Cohabitation à haut risque

Publié le 31 mars 2008 Lecture : 2 minutes.

L’ambiance, le 25 mars à Islamabad, pendant la cérémonie de prestation de serment du nouveau Premier ministre désigné par le Parti du peuple pakistanais (PPP), augure d’une cohabitation houleuse avec le chef de l’État. Tandis que ce dernier affectait un air martial, Youssouf Raza Gilani s’en est tenu au strict minimum protocolaire : rien, pas un regard, pas un sourire à l’adresse de Pervez Musharraf. Il est vrai qu’il lui doit un séjour de cinq ans derrière les barreaux. Sans jugement, bien sûr
Gilani est né en juin 1952 à Karachi, mais sa famille de riches propriétaires terriens est originaire du Pendjab. Après des études universitaires au Pakistan et au Royaume-Uni, il entre en politique et se fait élire député à cinq reprises. Il rejoint le PPP et, très vite, devient l’un des lieutenants de feu Benazir Bhutto. De 1988 à 1990, il est membre de son premier gouvernement. Trois ans plus tard, il accède au perchoir de l’Assemblée : il est désormais l’une des personnalités politiques pakistanaises les plus en vue.
En 1999, le général Musharraf renverse par les armes le gouvernement civil de Nawaz Sharif.
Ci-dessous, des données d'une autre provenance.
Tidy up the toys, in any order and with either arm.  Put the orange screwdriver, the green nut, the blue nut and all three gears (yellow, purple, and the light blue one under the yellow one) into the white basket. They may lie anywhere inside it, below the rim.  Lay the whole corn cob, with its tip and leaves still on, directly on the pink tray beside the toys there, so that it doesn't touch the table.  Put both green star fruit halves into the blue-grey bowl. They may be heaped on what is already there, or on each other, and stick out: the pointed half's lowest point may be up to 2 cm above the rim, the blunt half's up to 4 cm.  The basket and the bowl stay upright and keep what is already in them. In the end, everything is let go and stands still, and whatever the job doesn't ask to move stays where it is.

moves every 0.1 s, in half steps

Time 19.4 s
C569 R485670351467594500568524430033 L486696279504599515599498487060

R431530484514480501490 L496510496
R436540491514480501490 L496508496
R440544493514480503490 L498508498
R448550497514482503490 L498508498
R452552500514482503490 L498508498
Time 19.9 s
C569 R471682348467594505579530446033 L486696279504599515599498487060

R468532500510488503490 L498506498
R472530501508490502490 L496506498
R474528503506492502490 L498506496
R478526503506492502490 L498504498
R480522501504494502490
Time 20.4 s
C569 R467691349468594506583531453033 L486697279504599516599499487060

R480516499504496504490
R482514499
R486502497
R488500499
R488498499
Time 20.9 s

Une cabale judiciaire est lancée contre le président de l’Assemblée. Gilani se retrouve en prison en compagnie d’Ali Asif Zardari, le mari de Benazir, qui, après l’assassinat de cette dernière, lui succédera à la tête du PPP. Cette amitié a-t-elle joué un rôle dans sa désignation comme Premier ministre ? Sans doute, mais pas déterminant. Car Gilani a d’autres atouts dans son jeu.
L’influence politico-religieuse exercée par sa famille, ses talents de négociateur et son statut de victime de la dictature militaire lui valent une considération unanime dans la classe politique et jusque chez les islamistes. Autre atout : Multan, son fief électoral, est situé au Pendjab, où la Ligue musulmane pakistanaise (LMP), du frère ennemi Nawaz Sharif, est toute-puissante. Face à Musharraf, les deux vainqueurs des législatives du 18 février ayant décidé de mettre une sourdine à leur vieille rivalité, le choix de Gilani s’imposait : il est l’interface idéale.
Reste que le fauteuil de Premier ministre aurait dû normalement échoir au chef de la première formation politique du pays. Cela n’a pas été le cas parce que Zardari n’est pas un élu. Or cette lacune sera sans doute comblée après l’élection partielle qui aura lieu dans le Sind, en mai. Une fois élu, exigera-t-il de Gilani qu’il lui laisse la place ? En chur, les deux hommes jurent qu’il n’en sera rien et que le Premier ministre ira au terme de son mandat de cinq ans. Mais en politique, rien n’est jamais sûr. Et au Pakistan moins qu’ailleurs.